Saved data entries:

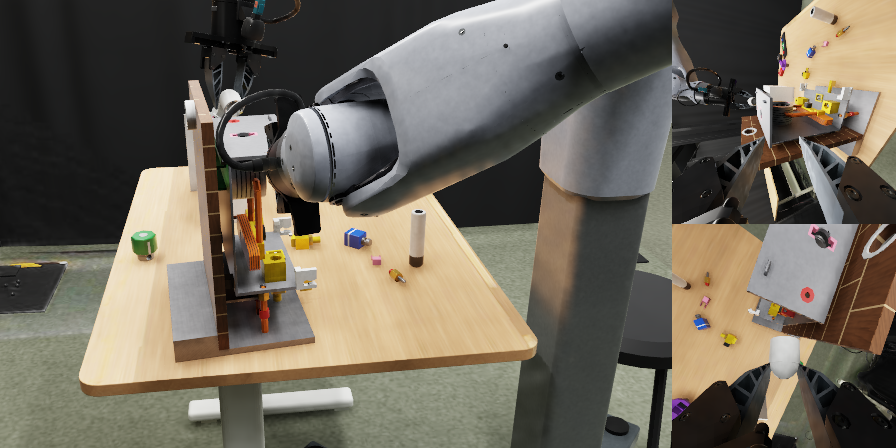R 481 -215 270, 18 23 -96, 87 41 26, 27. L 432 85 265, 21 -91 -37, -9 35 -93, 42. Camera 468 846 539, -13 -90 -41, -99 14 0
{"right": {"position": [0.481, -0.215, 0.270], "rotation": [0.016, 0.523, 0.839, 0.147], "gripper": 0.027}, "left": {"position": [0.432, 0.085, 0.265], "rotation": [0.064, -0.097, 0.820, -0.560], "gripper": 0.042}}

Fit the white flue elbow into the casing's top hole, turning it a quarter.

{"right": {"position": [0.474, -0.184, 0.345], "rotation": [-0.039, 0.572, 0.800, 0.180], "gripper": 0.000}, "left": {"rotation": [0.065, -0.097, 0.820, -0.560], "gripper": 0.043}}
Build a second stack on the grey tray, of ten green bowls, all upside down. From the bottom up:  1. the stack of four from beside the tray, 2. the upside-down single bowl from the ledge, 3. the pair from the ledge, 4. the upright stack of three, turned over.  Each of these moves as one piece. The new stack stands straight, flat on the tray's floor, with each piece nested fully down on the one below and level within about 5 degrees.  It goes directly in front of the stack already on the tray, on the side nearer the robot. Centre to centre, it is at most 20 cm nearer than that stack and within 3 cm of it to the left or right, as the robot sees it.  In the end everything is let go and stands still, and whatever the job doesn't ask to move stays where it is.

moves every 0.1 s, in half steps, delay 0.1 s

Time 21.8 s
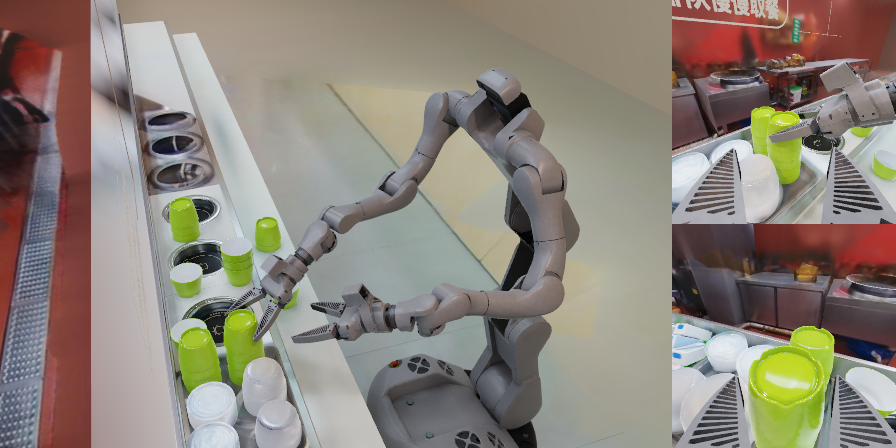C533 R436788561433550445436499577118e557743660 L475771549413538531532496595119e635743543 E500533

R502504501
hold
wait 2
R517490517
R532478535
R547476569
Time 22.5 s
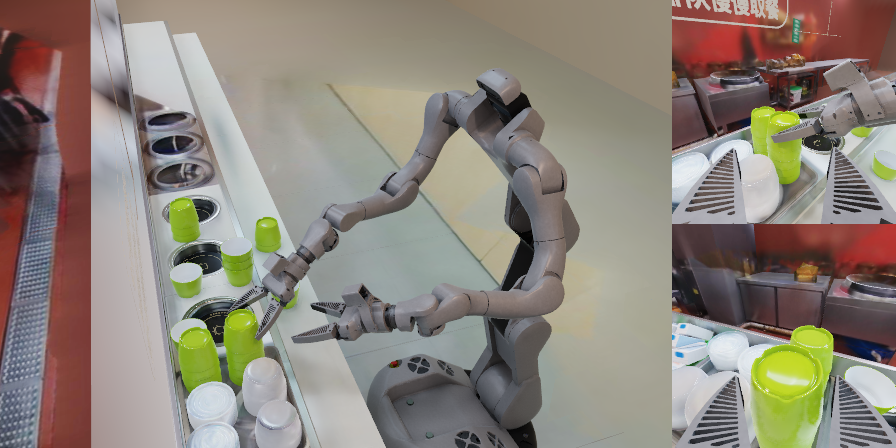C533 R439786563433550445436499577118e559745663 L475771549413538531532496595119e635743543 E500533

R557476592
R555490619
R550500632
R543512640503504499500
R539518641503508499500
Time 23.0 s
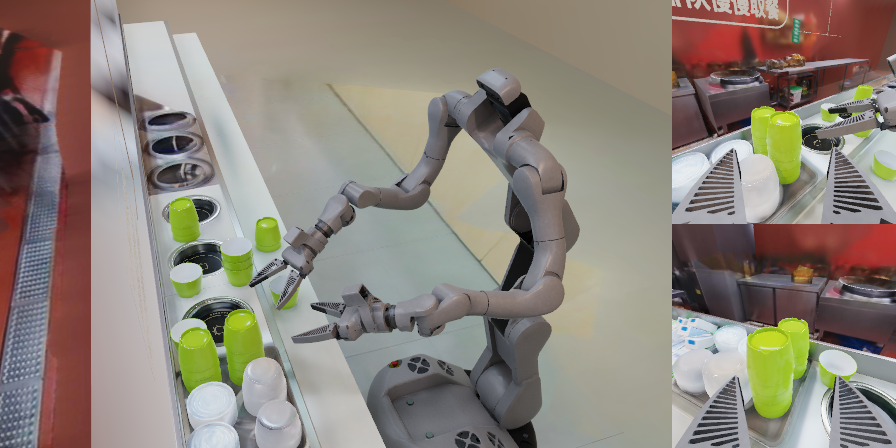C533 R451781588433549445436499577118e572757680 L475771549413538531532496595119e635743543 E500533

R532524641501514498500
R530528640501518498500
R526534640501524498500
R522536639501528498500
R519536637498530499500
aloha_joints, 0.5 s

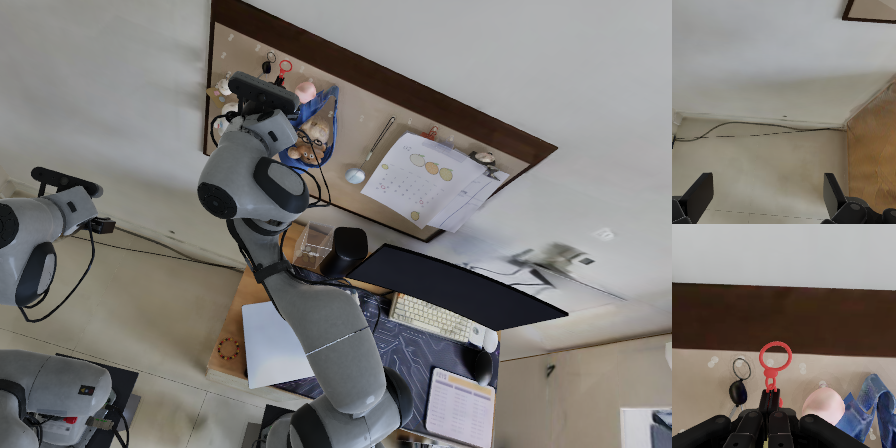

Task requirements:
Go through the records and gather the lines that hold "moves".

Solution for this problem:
Build a second stack on the grey tray, of ten green bowls, all upside down. From the bottom up:  1. the stack of four from beside the tray, 2. the upside-down single bowl from the ledge, 3. the pair from the ledge, 4. the upright stack of three, turned over.  Each of these moves as one piece. The new stack stands straight, flat on the tray's floor, with each piece nested fully down on the one below and level within about 5 degrees.  It goes directly in front of the stack already on the tray, on the side nearer the robot. Centre to centre, it is at most 20 cm nearer than that stack and within 3 cm of it to the left or right, as the robot sees it.  In the end everything is let go and stands still, and whatever the job doesn't ask to move stays where it is.
moves every 0.1 s, in half steps, delay 0.1 s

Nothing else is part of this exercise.